日本三大祭の一つ。毎年7月1日から31日までの1カ月間、京都市内の中心部や八坂神社(東山区)で行われる。クライマックスの山鉾巡行と神幸祭(いずれも17日)をはじめ、多彩な祭事が繰り広げられる。
14日の宵々々山(よいよいよいやま)、15日の宵々山(よいよいやま)、16日の宵山(よいやま)は、四条通のうち、四条河原町から四条烏丸までは、夕方(18時)以降歩行者天国となり、通りの両側にぎっしりと多種多様な夜店・露店・屋台がにぎわう。中にはカメすくいやチヂミロールなど、ユニークな商品を取り扱う店もある。これらの出店は比較的若い層をターゲットとしており、デートスポットとして訪れる人も多い。浴衣を着て来る人もいる。
山鉾巡行(やまぼこじゅんぎょう)とは、17日の夕刻に、八坂神社での神幸祭に先だって中京・下京の町衆が各町に伝わる山や鉾を曳行する行事。メインは唯一生身の稚児(ちご)が乗る長刀鉾(なぎなたぼこ)で、観光客はこの鉾を一目見ようと殺到する。
また、祇園祭には多くの稚児(ちご:10歳前後の少年)も参加する。稚児には長刀鉾の稚児、綾傘鉾の稚児、四条傘鉾の稚児、久世駒形稚児、馬長稚児など様々あるが一番注目されているのが、出発を告げる「しめ縄切り」をする長刀稚児で、毎年メディアなどで大々的に発表される。補佐役の禿(かむろ)としても毎年2人の少年が選出される。
なお、祇園祭のスケジュールは毎年同じである。(詳細は後述)
平安時代の前期、869(貞観11)年に京で疫病が流行した。その際、広大な庭園だった神泉苑(中京区)に、当時の国の数にちなんで66本の鉾を立て、祇園の神(スサノオノミコトら)を迎えて災厄が取り除かれるよう祈ったことが始まりとされる。
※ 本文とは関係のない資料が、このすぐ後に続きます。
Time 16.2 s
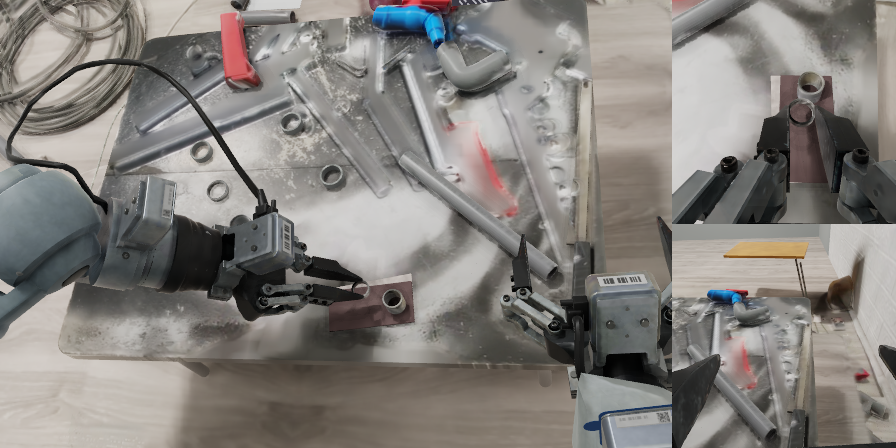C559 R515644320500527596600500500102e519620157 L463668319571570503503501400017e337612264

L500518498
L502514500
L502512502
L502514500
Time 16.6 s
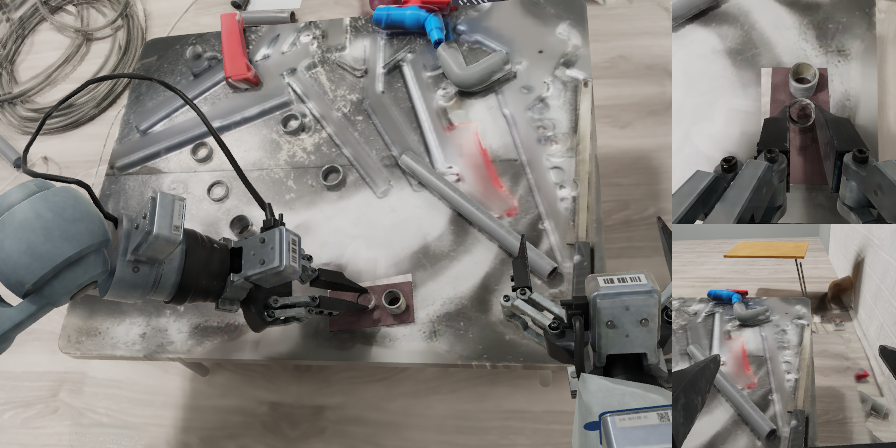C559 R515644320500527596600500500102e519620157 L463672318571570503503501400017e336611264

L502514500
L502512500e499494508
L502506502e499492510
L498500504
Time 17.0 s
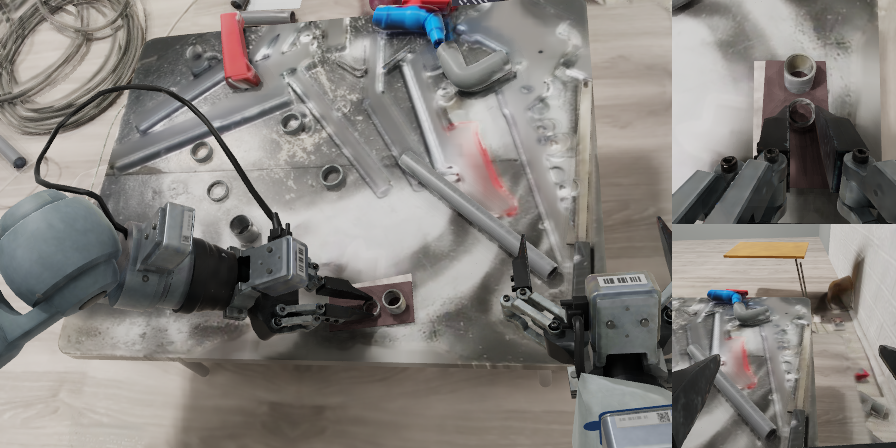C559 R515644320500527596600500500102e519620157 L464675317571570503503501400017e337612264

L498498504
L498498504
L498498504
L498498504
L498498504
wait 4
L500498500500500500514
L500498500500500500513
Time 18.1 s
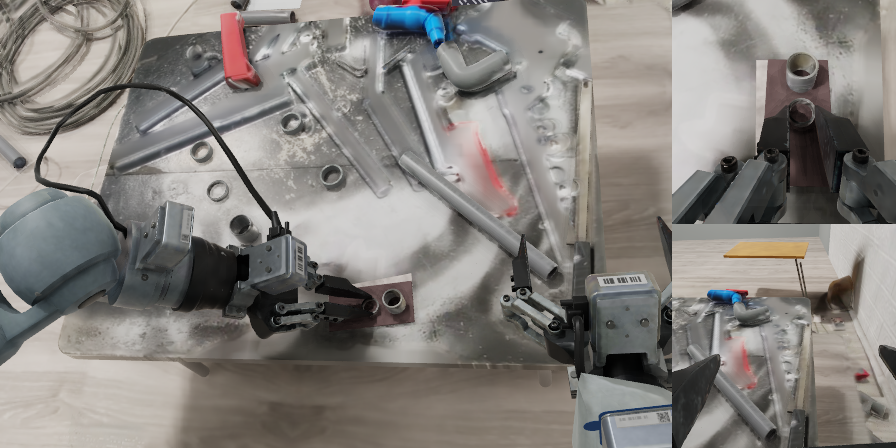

各山鉾では、病気除けとされるちまきや、学問成就や立身出世などのお守り(護符)を手に入れることもできる。
応仁の乱(1467−77年)で祭りは一度途絶えたが、1500(明応9)年に町衆の手で再興された。以後、中国やペルシャ、ベルギーなどからもたらされたタペストリー(装飾用の織物)などを各山鉾に飾るようになった。これらの懸装品の豪華さゆえに、山鉾は「動く美術館」とも呼ばれる。江戸時代にも火災に見舞われたが、町衆の力によって祭りの伝統は現代まで守られている。現在、巡行に参加している鉾は9基、山は23基である。
祇園祭の「ちまき」は、厄除けのために各山鉾町で売られている。
ちまきが厄除けの役割を担っているのは、八坂神社の祭神・素戔嗚尊(すさのおのみこと)が旅の途中でもてなしてくれた蘇民将来に対し、お礼として「子孫に疫病を免れさせる」と約束し、その印として「茅(ち)の輪」を付けさせたのが始まりと言われる。その後、茅(ち)の輪」が変化して「ちまき」になったのではとされている。
授かったちまきは、家の門口につるしておき、翌年の祇園祭で新しいちまきと取り替えるまでの1年間、厄除け・災難除けとして重宝されている。祇園祭のちまきは、食べ物ではない。通常は、ササの葉をイ草で巻き、束にして作られる。しかし2006年には黒主山保存会が、祇園祭で初の「食べられるちまき」を販売。「食べられる」と勘違いする人もいることから発想を転換し、生ふでちまきを作り、話題になった。
各山鉾では、お守りも販売されている。
お守りのご利益は、山鉾の由来によってそれぞれ異なり、役行者山のお守りは、疫病よけや安産、交通安全をもたらし、鯉山は立身出世、浄妙山は勝ち守りとされている。